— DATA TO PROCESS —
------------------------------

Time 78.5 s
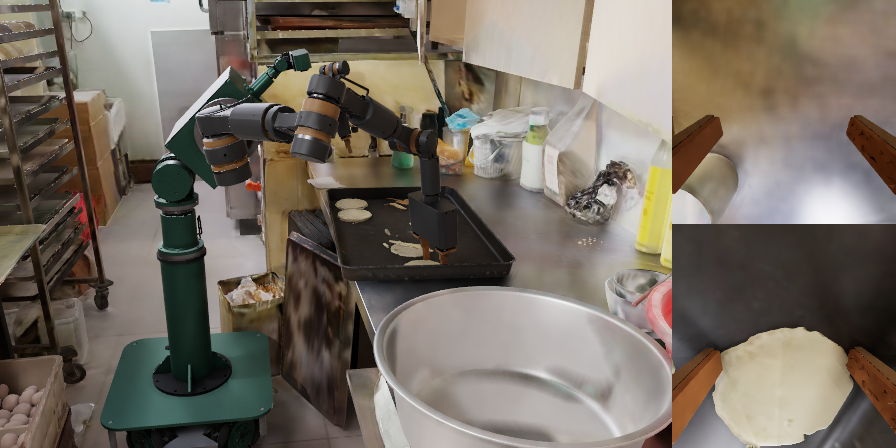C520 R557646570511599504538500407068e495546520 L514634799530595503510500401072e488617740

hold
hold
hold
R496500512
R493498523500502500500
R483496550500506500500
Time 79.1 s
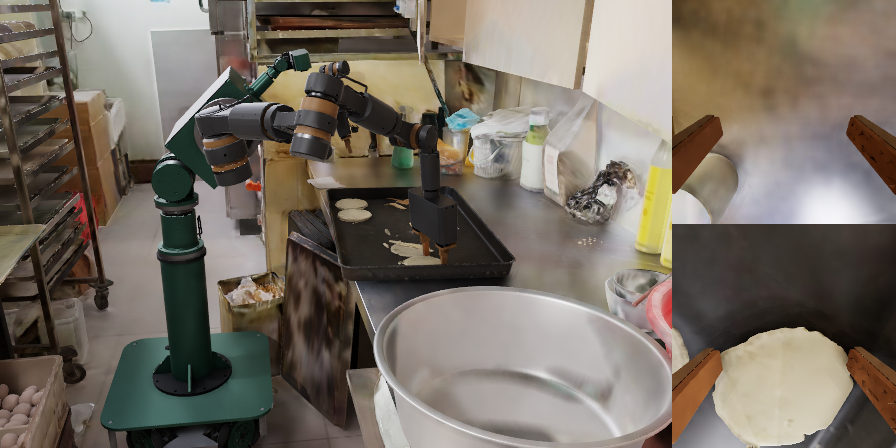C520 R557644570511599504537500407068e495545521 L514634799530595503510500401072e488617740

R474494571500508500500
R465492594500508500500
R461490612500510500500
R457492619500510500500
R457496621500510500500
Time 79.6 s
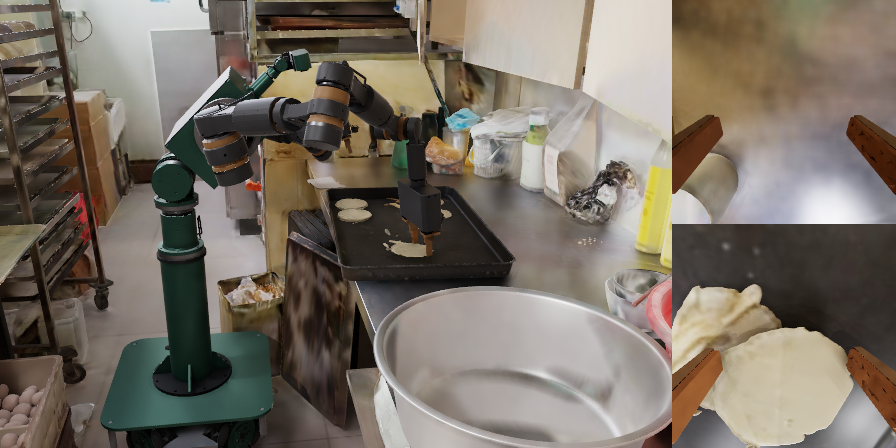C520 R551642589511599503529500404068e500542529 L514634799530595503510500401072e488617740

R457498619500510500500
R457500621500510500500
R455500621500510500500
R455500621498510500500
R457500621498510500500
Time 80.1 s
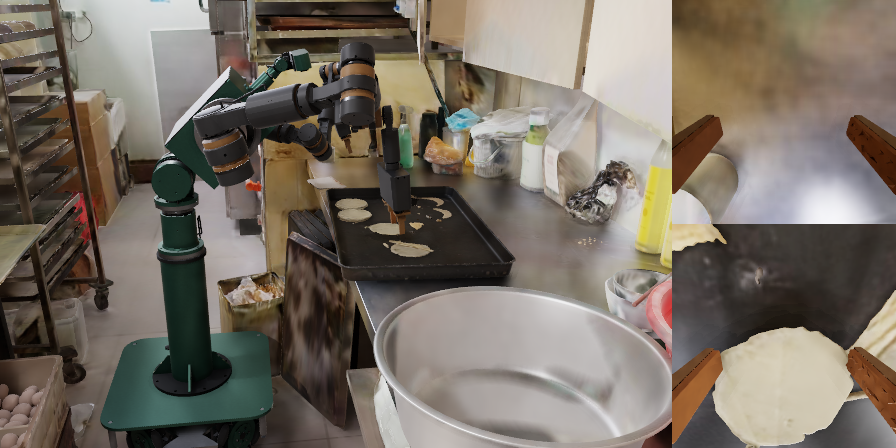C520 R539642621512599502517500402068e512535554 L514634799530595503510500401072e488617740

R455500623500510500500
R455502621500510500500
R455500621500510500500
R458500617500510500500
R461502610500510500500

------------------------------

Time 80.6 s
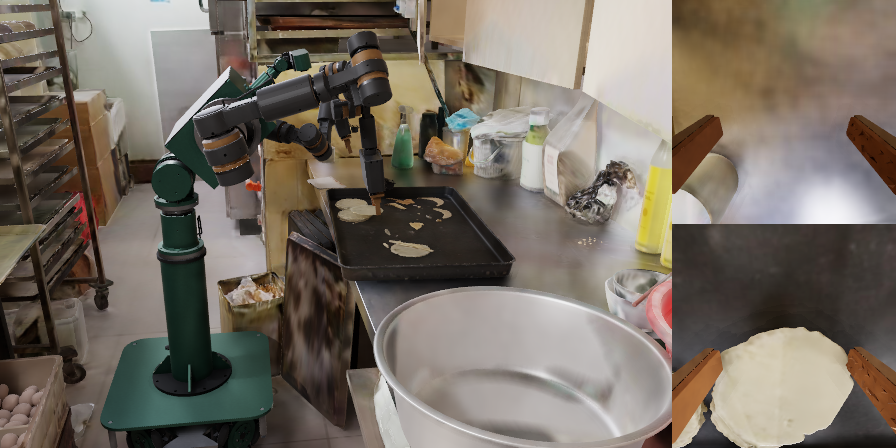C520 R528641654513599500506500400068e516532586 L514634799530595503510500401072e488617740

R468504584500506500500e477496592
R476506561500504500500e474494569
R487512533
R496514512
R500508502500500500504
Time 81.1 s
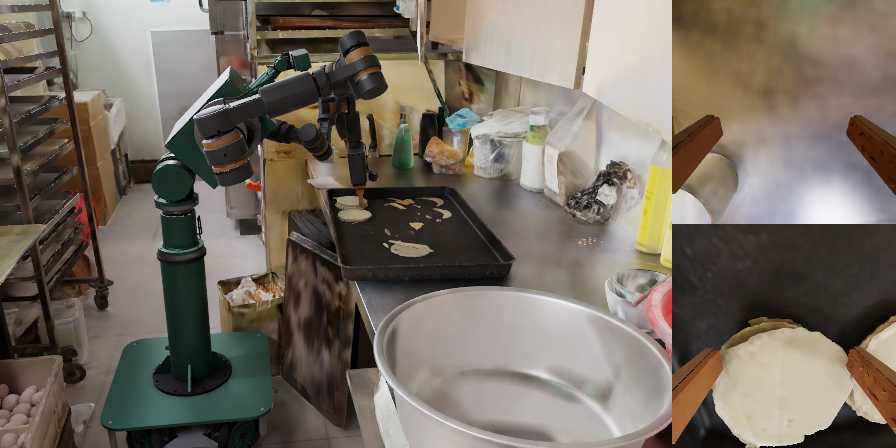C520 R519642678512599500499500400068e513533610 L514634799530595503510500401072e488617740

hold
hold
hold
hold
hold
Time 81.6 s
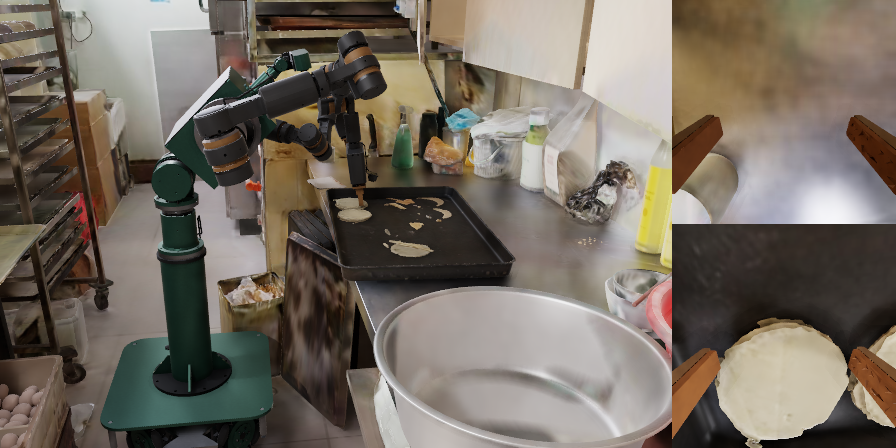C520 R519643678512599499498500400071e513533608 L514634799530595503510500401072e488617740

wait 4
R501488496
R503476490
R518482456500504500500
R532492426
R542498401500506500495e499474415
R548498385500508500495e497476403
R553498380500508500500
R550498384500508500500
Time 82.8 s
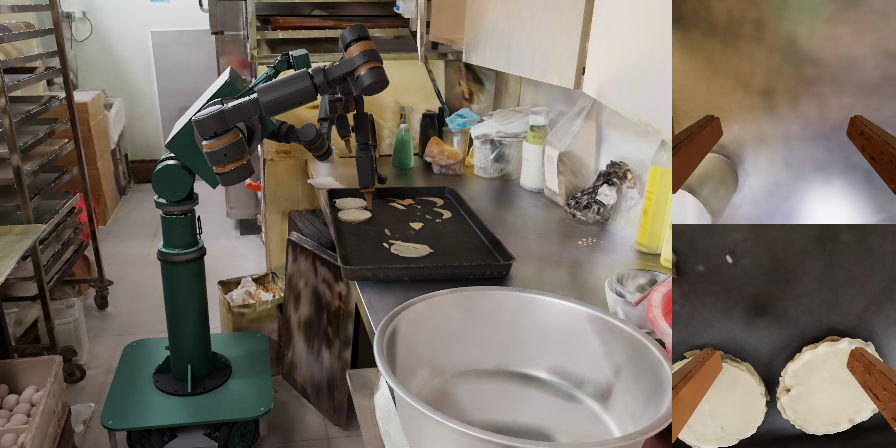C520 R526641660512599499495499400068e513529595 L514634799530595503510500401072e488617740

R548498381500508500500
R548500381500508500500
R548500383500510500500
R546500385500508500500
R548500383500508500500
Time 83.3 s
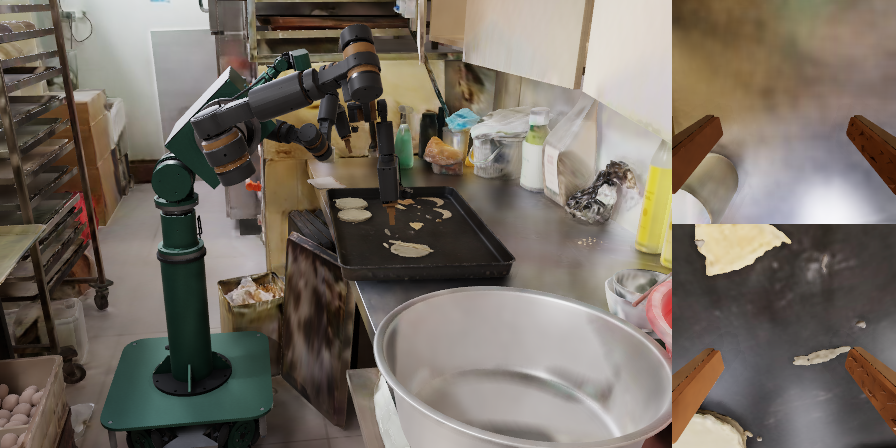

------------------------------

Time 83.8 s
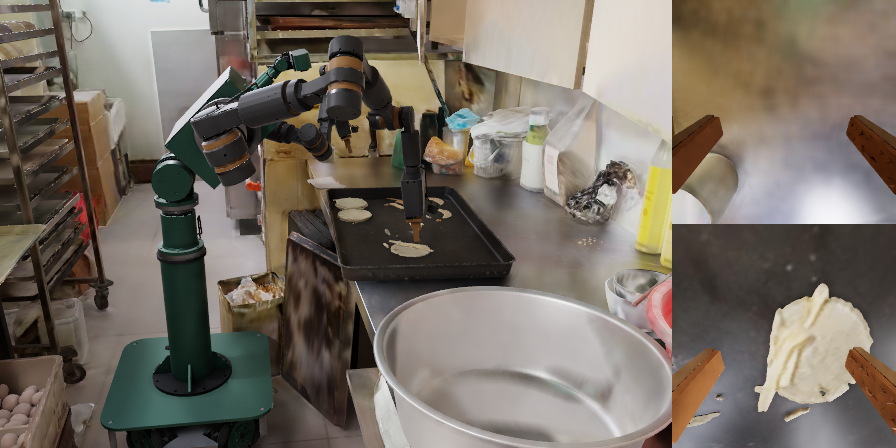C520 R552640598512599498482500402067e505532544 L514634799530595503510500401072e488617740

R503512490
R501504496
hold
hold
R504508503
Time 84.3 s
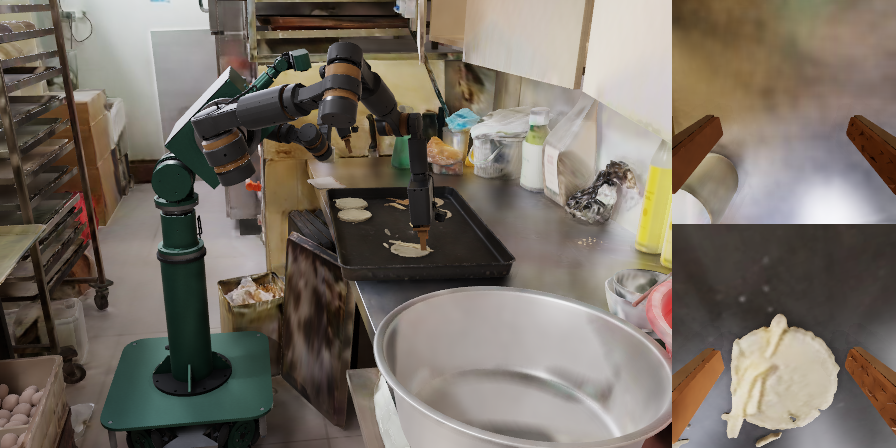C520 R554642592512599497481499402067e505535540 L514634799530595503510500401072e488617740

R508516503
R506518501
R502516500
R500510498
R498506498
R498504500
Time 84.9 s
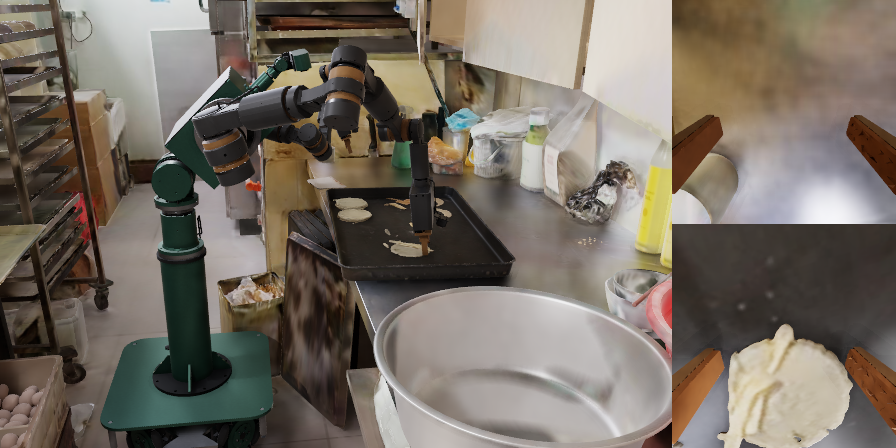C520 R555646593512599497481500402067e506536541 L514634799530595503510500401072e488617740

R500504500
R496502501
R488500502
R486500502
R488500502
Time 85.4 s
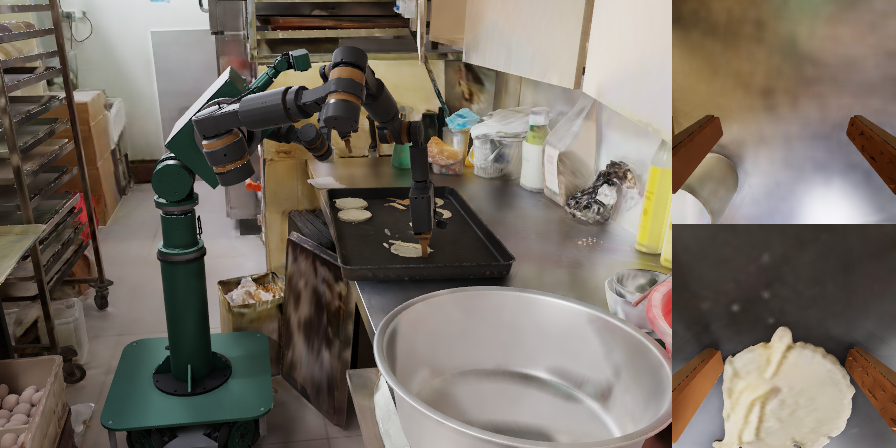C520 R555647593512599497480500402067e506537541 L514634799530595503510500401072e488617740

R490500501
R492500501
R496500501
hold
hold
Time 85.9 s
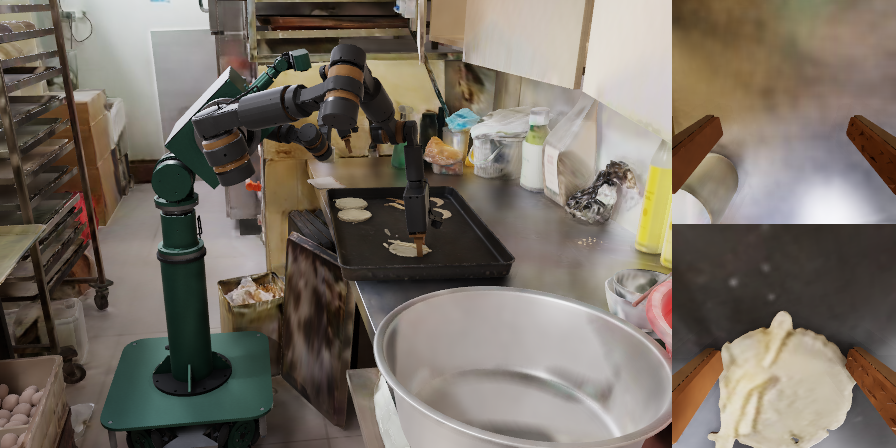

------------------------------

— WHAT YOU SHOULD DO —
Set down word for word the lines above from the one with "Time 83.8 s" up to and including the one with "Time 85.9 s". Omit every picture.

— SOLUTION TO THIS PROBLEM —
Time 83.8 s
C520 R552640598512599498482500402067e505532544 L514634799530595503510500401072e488617740

R503512490
R501504496
hold
hold
R504508503
Time 84.3 s
C520 R554642592512599497481499402067e505535540 L514634799530595503510500401072e488617740

R508516503
R506518501
R502516500
R500510498
R498506498
R498504500
Time 84.9 s
C520 R555646593512599497481500402067e506536541 L514634799530595503510500401072e488617740

R500504500
R496502501
R488500502
R486500502
R488500502
Time 85.4 s
C520 R555647593512599497480500402067e506537541 L514634799530595503510500401072e488617740

R490500501
R492500501
R496500501
hold
hold
Time 85.9 s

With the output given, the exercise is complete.